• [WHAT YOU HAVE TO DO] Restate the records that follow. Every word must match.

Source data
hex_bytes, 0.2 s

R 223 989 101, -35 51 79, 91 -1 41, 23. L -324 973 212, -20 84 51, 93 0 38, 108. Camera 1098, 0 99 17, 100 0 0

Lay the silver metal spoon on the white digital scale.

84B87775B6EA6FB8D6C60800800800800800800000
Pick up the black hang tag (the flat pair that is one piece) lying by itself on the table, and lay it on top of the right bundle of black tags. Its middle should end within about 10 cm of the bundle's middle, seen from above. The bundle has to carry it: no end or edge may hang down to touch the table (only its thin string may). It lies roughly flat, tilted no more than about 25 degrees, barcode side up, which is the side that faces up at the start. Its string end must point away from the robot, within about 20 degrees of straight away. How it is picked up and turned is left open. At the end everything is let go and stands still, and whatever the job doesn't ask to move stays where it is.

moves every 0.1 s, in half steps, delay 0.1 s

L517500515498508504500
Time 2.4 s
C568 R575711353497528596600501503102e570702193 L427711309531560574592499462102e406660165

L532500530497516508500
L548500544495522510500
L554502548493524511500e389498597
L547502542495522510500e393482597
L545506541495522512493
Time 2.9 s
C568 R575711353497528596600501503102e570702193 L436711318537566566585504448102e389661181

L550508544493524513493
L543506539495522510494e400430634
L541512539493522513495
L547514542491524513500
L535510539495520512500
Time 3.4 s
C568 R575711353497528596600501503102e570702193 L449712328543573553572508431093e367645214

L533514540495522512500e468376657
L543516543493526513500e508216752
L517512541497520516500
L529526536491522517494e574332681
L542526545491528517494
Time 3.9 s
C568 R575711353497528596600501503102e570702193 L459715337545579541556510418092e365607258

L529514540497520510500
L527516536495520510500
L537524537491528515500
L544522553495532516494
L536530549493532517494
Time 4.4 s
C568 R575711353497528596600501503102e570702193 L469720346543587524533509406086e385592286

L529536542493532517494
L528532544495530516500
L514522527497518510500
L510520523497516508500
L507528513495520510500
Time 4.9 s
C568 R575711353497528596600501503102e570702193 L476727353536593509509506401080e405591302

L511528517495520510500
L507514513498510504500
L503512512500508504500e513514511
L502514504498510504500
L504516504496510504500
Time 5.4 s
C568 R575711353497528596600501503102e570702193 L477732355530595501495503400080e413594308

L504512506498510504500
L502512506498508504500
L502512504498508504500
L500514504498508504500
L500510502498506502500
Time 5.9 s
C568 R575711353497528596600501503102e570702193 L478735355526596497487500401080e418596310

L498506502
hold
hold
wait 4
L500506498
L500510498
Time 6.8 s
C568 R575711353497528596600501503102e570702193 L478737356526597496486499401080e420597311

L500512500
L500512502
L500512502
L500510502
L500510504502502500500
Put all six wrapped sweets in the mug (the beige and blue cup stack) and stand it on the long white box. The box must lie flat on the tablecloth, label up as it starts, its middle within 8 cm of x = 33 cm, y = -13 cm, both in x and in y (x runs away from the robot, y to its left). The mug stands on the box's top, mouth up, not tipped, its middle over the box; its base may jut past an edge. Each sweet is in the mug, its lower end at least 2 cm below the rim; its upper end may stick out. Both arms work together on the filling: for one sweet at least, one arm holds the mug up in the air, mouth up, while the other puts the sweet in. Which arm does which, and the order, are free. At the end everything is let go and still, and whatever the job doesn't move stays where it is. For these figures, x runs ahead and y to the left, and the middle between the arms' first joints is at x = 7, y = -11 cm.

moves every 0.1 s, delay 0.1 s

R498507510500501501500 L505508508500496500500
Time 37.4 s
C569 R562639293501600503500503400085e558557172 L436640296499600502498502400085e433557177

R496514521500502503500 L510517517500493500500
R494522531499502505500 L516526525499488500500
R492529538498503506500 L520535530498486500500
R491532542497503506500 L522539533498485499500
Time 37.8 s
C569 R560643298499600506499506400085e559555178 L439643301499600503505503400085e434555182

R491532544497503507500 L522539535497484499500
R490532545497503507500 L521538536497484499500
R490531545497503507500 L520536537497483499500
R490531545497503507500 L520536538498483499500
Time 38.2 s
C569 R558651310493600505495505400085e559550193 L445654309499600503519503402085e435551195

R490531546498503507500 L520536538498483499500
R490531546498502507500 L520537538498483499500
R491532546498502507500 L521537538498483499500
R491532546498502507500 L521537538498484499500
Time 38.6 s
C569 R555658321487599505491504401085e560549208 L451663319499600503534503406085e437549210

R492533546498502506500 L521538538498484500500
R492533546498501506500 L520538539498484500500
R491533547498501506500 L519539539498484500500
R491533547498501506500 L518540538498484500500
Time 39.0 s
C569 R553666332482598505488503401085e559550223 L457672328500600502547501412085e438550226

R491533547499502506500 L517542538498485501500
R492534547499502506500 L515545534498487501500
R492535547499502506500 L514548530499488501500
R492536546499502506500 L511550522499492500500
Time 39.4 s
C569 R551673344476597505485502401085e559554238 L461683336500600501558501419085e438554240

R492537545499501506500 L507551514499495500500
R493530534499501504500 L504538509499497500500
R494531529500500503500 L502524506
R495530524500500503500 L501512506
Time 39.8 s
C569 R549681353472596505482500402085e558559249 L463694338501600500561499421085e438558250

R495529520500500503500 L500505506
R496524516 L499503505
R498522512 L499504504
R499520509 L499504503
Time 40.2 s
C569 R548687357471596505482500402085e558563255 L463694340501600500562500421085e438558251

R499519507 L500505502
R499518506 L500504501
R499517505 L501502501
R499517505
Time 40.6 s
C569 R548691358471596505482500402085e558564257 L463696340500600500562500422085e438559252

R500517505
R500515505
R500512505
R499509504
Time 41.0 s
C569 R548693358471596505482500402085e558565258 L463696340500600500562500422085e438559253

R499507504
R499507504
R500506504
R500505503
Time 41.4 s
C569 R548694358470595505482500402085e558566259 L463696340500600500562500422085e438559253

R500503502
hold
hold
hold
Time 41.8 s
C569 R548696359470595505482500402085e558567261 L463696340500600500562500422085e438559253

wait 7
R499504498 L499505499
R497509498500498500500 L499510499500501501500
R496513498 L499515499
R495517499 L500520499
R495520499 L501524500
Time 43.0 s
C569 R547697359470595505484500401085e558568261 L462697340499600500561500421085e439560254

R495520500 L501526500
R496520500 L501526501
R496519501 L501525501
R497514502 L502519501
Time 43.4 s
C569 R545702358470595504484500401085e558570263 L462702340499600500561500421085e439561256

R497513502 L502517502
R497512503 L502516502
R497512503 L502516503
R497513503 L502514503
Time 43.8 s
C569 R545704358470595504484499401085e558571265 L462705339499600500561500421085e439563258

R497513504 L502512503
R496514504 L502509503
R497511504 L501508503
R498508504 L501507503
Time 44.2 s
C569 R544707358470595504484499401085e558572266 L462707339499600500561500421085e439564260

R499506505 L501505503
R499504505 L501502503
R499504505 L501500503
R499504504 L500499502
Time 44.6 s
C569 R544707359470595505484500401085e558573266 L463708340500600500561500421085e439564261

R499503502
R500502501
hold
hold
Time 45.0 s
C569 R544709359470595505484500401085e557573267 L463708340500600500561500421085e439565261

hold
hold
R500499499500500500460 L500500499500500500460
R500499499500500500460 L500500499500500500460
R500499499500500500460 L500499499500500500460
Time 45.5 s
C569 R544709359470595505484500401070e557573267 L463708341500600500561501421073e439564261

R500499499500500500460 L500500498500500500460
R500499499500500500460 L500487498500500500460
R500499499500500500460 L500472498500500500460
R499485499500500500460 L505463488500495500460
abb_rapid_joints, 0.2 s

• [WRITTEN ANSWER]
hex_bytes, 0.2 s

R 223 989 101, -35 51 79, 91 -1 41, 23. L -324 973 212, -20 84 51, 93 0 38, 108. Camera 1098, 0 99 17, 100 0 0

Lay the silver metal spoon on the white digital scale.

84B87775B6EA6FB8D6C60800800800800800800000
Pick up the black hang tag (the flat pair that is one piece) lying by itself on the table, and lay it on top of the right bundle of black tags. Its middle should end within about 10 cm of the bundle's middle, seen from above. The bundle has to carry it: no end or edge may hang down to touch the table (only its thin string may). It lies roughly flat, tilted no more than about 25 degrees, barcode side up, which is the side that faces up at the start. Its string end must point away from the robot, within about 20 degrees of straight away. How it is picked up and turned is left open. At the end everything is let go and stands still, and whatever the job doesn't ask to move stays where it is.

moves every 0.1 s, in half steps, delay 0.1 s

L517500515498508504500
Time 2.4 s
C568 R575711353497528596600501503102e570702193 L427711309531560574592499462102e406660165

L532500530497516508500
L548500544495522510500
L554502548493524511500e389498597
L547502542495522510500e393482597
L545506541495522512493
Time 2.9 s
C568 R575711353497528596600501503102e570702193 L436711318537566566585504448102e389661181

L550508544493524513493
L543506539495522510494e400430634
L541512539493522513495
L547514542491524513500
L535510539495520512500
Time 3.4 s
C568 R575711353497528596600501503102e570702193 L449712328543573553572508431093e367645214

L533514540495522512500e468376657
L543516543493526513500e508216752
L517512541497520516500
L529526536491522517494e574332681
L542526545491528517494
Time 3.9 s
C568 R575711353497528596600501503102e570702193 L459715337545579541556510418092e365607258

L529514540497520510500
L527516536495520510500
L537524537491528515500
L544522553495532516494
L536530549493532517494
Time 4.4 s
C568 R575711353497528596600501503102e570702193 L469720346543587524533509406086e385592286

L529536542493532517494
L528532544495530516500
L514522527497518510500
L510520523497516508500
L507528513495520510500
Time 4.9 s
C568 R575711353497528596600501503102e570702193 L476727353536593509509506401080e405591302

L511528517495520510500
L507514513498510504500
L503512512500508504500e513514511
L502514504498510504500
L504516504496510504500
Time 5.4 s
C568 R575711353497528596600501503102e570702193 L477732355530595501495503400080e413594308

L504512506498510504500
L502512506498508504500
L502512504498508504500
L500514504498508504500
L500510502498506502500
Time 5.9 s
C568 R575711353497528596600501503102e570702193 L478735355526596497487500401080e418596310

L498506502
hold
hold
wait 4
L500506498
L500510498
Time 6.8 s
C568 R575711353497528596600501503102e570702193 L478737356526597496486499401080e420597311

L500512500
L500512502
L500512502
L500510502
L500510504502502500500
Put all six wrapped sweets in the mug (the beige and blue cup stack) and stand it on the long white box. The box must lie flat on the tablecloth, label up as it starts, its middle within 8 cm of x = 33 cm, y = -13 cm, both in x and in y (x runs away from the robot, y to its left). The mug stands on the box's top, mouth up, not tipped, its middle over the box; its base may jut past an edge. Each sweet is in the mug, its lower end at least 2 cm below the rim; its upper end may stick out. Both arms work together on the filling: for one sweet at least, one arm holds the mug up in the air, mouth up, while the other puts the sweet in. Which arm does which, and the order, are free. At the end everything is let go and still, and whatever the job doesn't move stays where it is. For these figures, x runs ahead and y to the left, and the middle between the arms' first joints is at x = 7, y = -11 cm.

moves every 0.1 s, delay 0.1 s

R498507510500501501500 L505508508500496500500
Time 37.4 s
C569 R562639293501600503500503400085e558557172 L436640296499600502498502400085e433557177

R496514521500502503500 L510517517500493500500
R494522531499502505500 L516526525499488500500
R492529538498503506500 L520535530498486500500
R491532542497503506500 L522539533498485499500
Time 37.8 s
C569 R560643298499600506499506400085e559555178 L439643301499600503505503400085e434555182

R491532544497503507500 L522539535497484499500
R490532545497503507500 L521538536497484499500
R490531545497503507500 L520536537497483499500
R490531545497503507500 L520536538498483499500
Time 38.2 s
C569 R558651310493600505495505400085e559550193 L445654309499600503519503402085e435551195

R490531546498503507500 L520536538498483499500
R490531546498502507500 L520537538498483499500
R491532546498502507500 L521537538498483499500
R491532546498502507500 L521537538498484499500
Time 38.6 s
C569 R555658321487599505491504401085e560549208 L451663319499600503534503406085e437549210

R492533546498502506500 L521538538498484500500
R492533546498501506500 L520538539498484500500
R491533547498501506500 L519539539498484500500
R491533547498501506500 L518540538498484500500
Time 39.0 s
C569 R553666332482598505488503401085e559550223 L457672328500600502547501412085e438550226

R491533547499502506500 L517542538498485501500
R492534547499502506500 L515545534498487501500
R492535547499502506500 L514548530499488501500
R492536546499502506500 L511550522499492500500
Time 39.4 s
C569 R551673344476597505485502401085e559554238 L461683336500600501558501419085e438554240

R492537545499501506500 L507551514499495500500
R493530534499501504500 L504538509499497500500
R494531529500500503500 L502524506
R495530524500500503500 L501512506
Time 39.8 s
C569 R549681353472596505482500402085e558559249 L463694338501600500561499421085e438558250

R495529520500500503500 L500505506
R496524516 L499503505
R498522512 L499504504
R499520509 L499504503
Time 40.2 s
C569 R548687357471596505482500402085e558563255 L463694340501600500562500421085e438558251

R499519507 L500505502
R499518506 L500504501
R499517505 L501502501
R499517505
Time 40.6 s
C569 R548691358471596505482500402085e558564257 L463696340500600500562500422085e438559252

R500517505
R500515505
R500512505
R499509504
Time 41.0 s
C569 R548693358471596505482500402085e558565258 L463696340500600500562500422085e438559253

R499507504
R499507504
R500506504
R500505503
Time 41.4 s
C569 R548694358470595505482500402085e558566259 L463696340500600500562500422085e438559253

R500503502
hold
hold
hold
Time 41.8 s
C569 R548696359470595505482500402085e558567261 L463696340500600500562500422085e438559253

wait 7
R499504498 L499505499
R497509498500498500500 L499510499500501501500
R496513498 L499515499
R495517499 L500520499
R495520499 L501524500
Time 43.0 s
C569 R547697359470595505484500401085e558568261 L462697340499600500561500421085e439560254

R495520500 L501526500
R496520500 L501526501
R496519501 L501525501
R497514502 L502519501
Time 43.4 s
C569 R545702358470595504484500401085e558570263 L462702340499600500561500421085e439561256

R497513502 L502517502
R497512503 L502516502
R497512503 L502516503
R497513503 L502514503
Time 43.8 s
C569 R545704358470595504484499401085e558571265 L462705339499600500561500421085e439563258

R497513504 L502512503
R496514504 L502509503
R497511504 L501508503
R498508504 L501507503
Time 44.2 s
C569 R544707358470595504484499401085e558572266 L462707339499600500561500421085e439564260

R499506505 L501505503
R499504505 L501502503
R499504505 L501500503
R499504504 L500499502
Time 44.6 s
C569 R544707359470595505484500401085e558573266 L463708340500600500561500421085e439564261

R499503502
R500502501
hold
hold
Time 45.0 s
C569 R544709359470595505484500401085e557573267 L463708340500600500561500421085e439565261

hold
hold
R500499499500500500460 L500500499500500500460
R500499499500500500460 L500500499500500500460
R500499499500500500460 L500499499500500500460
Time 45.5 s
C569 R544709359470595505484500401070e557573267 L463708341500600500561501421073e439564261

R500499499500500500460 L500500498500500500460
R500499499500500500460 L500487498500500500460
R500499499500500500460 L500472498500500500460
R499485499500500500460 L505463488500495500460
abb_rapid_joints, 0.2 s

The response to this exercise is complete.